As was pointed out by the court in the last case, the decision in Readman v. Conway, 126 Mass. 374, 377, cited by this plaintiff, has no bearing upon this question, but simply held that in an action for injuries from a defect in a platform, brought against the owners of the land, who defended on the ground that the duty of keeping the platform in repair belonged to their tenants and not to themselves, the defendants' acts in making general repairs of the platform after the accident "were in the nature of admissions that it was their duty to keep the platform in repair, and were therefore competent."

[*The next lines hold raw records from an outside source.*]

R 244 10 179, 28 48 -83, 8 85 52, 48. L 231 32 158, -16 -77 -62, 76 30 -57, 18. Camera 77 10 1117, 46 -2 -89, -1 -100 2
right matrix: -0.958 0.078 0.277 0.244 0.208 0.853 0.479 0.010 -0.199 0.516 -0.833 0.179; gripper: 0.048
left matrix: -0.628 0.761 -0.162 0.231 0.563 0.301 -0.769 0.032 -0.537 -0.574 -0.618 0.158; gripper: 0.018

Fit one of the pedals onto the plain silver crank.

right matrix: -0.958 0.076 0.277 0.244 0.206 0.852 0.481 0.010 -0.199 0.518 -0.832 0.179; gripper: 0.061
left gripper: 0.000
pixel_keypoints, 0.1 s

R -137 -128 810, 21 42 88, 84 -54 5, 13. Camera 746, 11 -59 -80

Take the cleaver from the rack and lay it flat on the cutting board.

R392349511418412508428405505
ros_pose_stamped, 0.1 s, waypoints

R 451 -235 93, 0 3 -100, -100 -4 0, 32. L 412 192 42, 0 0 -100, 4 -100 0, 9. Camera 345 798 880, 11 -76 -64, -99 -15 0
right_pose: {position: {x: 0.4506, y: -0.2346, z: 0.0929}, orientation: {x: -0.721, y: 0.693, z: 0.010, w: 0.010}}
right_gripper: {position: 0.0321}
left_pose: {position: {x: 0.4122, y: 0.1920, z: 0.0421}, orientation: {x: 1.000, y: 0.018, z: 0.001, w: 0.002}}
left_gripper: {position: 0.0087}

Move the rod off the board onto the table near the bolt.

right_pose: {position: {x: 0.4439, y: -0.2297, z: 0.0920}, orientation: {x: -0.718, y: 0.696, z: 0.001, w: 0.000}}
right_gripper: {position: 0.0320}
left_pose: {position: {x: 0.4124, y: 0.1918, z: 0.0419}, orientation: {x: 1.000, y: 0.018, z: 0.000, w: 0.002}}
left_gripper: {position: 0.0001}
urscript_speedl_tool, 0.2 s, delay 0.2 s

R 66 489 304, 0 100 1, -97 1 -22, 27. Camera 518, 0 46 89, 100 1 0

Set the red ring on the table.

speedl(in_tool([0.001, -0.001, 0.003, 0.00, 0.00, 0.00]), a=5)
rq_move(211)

The only States, so far as we are informed, in which subsequent changes are held to be evidence of prior negligence, are Pennsylvania and Kansas, the decisions in which are supported by no satisfactory reasons. McKee v. Bidwell, 74 Penn. St. 218, 225, and cases cited; St. Louis & San Francisco Railway v. Weaver, 35 Kansas, 412.

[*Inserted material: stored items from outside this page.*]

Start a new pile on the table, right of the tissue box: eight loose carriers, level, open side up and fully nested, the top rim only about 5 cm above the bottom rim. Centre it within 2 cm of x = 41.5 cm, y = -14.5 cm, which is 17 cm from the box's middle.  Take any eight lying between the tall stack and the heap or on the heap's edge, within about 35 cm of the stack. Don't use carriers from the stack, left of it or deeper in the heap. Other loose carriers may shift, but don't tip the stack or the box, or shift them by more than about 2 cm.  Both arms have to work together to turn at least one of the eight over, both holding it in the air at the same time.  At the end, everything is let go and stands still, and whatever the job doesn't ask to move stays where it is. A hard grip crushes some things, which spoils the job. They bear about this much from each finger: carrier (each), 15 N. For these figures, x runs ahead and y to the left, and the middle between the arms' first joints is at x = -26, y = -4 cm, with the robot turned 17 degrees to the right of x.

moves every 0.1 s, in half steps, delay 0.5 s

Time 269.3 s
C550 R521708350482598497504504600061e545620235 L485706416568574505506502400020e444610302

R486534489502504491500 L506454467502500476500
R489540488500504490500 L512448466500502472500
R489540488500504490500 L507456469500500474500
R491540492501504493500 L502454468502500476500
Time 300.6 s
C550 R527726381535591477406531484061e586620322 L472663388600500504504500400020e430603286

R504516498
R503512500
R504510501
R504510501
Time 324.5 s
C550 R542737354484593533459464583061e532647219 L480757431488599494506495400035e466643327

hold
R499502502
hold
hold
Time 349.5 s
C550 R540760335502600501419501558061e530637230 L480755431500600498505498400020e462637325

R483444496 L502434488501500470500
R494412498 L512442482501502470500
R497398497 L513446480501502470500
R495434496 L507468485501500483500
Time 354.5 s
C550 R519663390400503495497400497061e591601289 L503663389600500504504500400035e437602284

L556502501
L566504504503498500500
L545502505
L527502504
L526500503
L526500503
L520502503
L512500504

The true rule and the reasons for it were well expressed in Morse v. Minneapolis & St. Louis Railway, above cited, in which Mr. Justice Mitchell, delivering the unanimous opinion of the Supreme Court of Minnesota, after referring to, earlier *208 opinions of the same court the other way, said: "But on mature reflection, we have concluded that evidence of this kind ought not to be admitted under any circumstances, and that the rule heretofore adopted by this court is on principle wrong; not for the reason given by some courts, that the acts of the employes in making such repairs are not admissible against their principals, but upon the broader ground that such acts afford no legitimate basis for construing such an act as an admission of previous neglect of duty. A person may have exercised all the care which the law required, and yet, in the light of his new experience, after an unexpected accident has occurred, and as a measure of extreme caution, he may adopt additional safeguards. The more careful a person is, the more regard he has for the lives of others, the more likely he would be to do so, and it would seem unjust that he could not do so without being liable to have such acts construed as an admission of prior negligence. We think such a rule puts an unfair interpretation upon human conduct, and virtually holds out an inducement for continued negligence." 30 Minnesota, 465, 468.

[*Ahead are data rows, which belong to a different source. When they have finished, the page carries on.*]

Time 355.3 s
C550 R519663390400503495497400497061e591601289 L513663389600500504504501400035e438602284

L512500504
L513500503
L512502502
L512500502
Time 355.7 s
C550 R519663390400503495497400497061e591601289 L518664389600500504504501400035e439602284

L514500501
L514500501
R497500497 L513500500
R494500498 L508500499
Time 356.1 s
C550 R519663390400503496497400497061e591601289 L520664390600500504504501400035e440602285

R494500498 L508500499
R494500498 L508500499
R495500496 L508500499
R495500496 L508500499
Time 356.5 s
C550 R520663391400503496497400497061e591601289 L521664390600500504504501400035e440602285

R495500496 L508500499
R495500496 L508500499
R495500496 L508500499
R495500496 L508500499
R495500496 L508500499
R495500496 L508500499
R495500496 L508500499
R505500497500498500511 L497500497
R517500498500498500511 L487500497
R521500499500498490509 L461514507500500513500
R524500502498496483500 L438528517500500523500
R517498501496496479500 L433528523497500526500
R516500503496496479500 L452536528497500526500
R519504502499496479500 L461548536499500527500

The same rule appears to be well settled in England. In a case in which it was affirmed by the Court of Exchequer, Baron Bramwell said: "People do not furnish evidence against themselves simply by adopting a new plan in order to prevent the recurrence of an accident. I think that a proposition to the contrary would be barbarous. It would be, as I have often had occasion to tell juries, to hold that, because the world gets wiser as it gets older, therefore it was foolish before." Hart v. Lancashire & Yorkshire Railway, 21 Law Times (N.S.) 261, 263.

As the incompetent evidence admitted against the defendant's exception bore upon one of the principal issues on trial, and tended to prejudice the jury against the defendant, and it cannot be known how much the jury were influenced by it, its admission requires that the

Judgment be reversed, and the case remanded to the Supreme Court of the State of Washington, with directions to set aside the verdict and to order a new trial.